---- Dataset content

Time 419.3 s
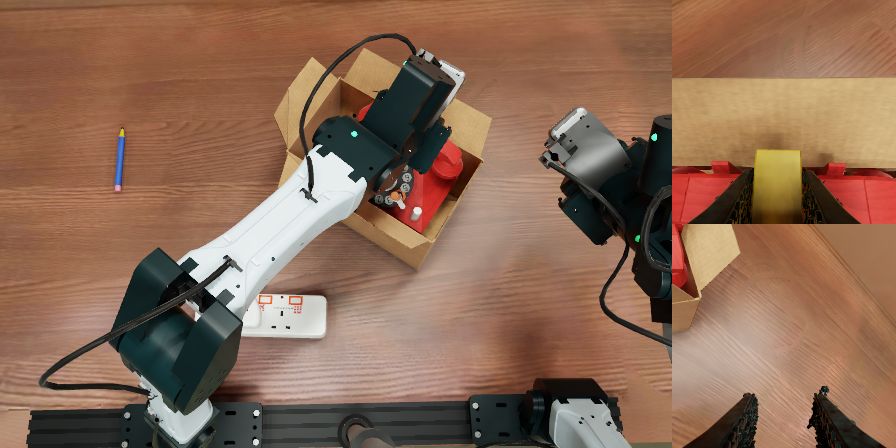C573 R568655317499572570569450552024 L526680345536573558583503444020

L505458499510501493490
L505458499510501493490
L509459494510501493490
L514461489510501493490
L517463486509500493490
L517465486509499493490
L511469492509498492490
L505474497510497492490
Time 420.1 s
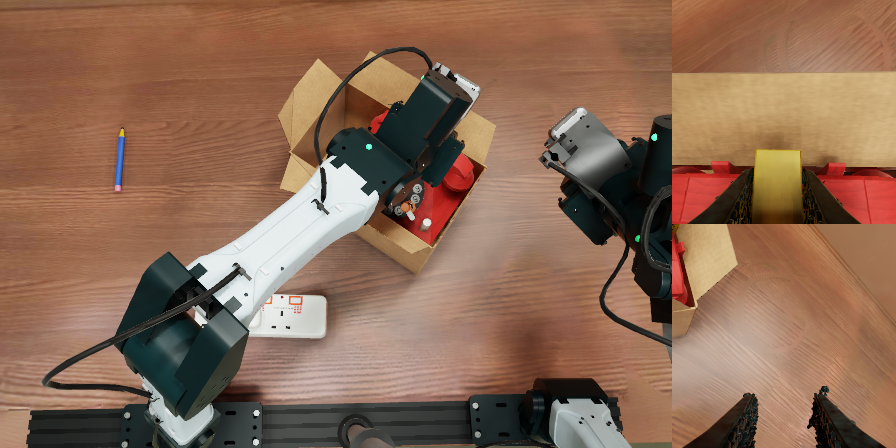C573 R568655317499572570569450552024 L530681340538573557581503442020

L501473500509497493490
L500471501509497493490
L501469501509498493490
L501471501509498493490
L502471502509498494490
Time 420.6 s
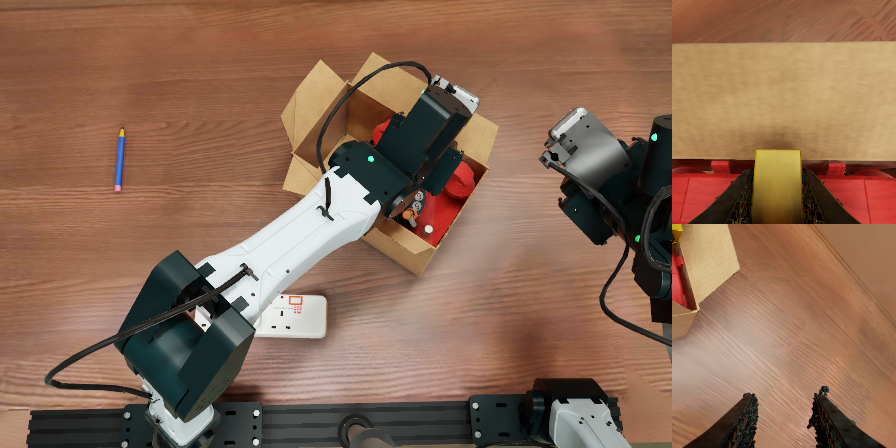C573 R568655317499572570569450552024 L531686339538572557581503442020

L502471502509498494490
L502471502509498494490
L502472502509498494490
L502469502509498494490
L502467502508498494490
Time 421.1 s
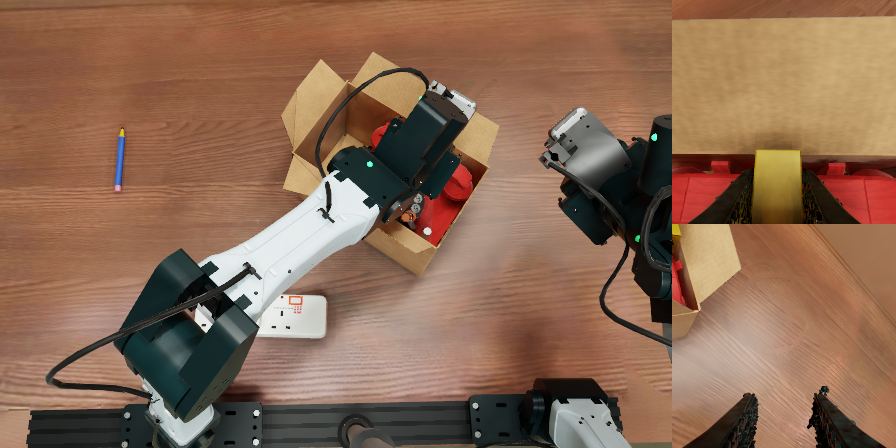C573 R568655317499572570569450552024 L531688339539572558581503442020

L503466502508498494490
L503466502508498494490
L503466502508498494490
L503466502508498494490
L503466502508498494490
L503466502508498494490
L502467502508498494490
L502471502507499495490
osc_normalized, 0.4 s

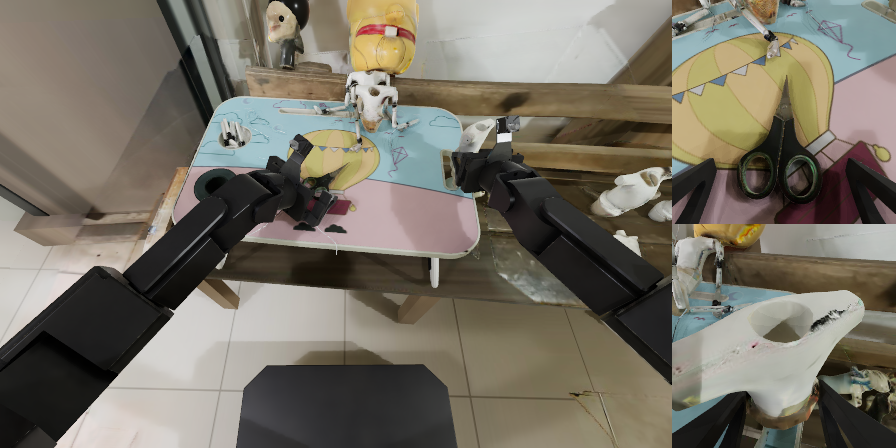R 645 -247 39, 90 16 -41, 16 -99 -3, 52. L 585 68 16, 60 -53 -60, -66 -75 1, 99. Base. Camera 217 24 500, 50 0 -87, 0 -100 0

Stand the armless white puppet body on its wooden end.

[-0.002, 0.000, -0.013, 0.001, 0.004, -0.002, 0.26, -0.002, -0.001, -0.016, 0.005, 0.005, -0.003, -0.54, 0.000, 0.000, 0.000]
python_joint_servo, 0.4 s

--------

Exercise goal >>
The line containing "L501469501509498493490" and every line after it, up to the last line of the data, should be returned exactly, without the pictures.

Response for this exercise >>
L501469501509498493490
L501471501509498493490
L502471502509498494490
Time 420.6 s
C573 R568655317499572570569450552024 L531686339538572557581503442020

L502471502509498494490
L502471502509498494490
L502472502509498494490
L502469502509498494490
L502467502508498494490
Time 421.1 s
C573 R568655317499572570569450552024 L531688339539572558581503442020

L503466502508498494490
L503466502508498494490
L503466502508498494490
L503466502508498494490
L503466502508498494490
L503466502508498494490
L502467502508498494490
L502471502507499495490
osc_normalized, 0.4 s

R 645 -247 39, 90 16 -41, 16 -99 -3, 52. L 585 68 16, 60 -53 -60, -66 -75 1, 99. Base. Camera 217 24 500, 50 0 -87, 0 -100 0

Stand the armless white puppet body on its wooden end.

[-0.002, 0.000, -0.013, 0.001, 0.004, -0.002, 0.26, -0.002, -0.001, -0.016, 0.005, 0.005, -0.003, -0.54, 0.000, 0.000, 0.000]
python_joint_servo, 0.4 s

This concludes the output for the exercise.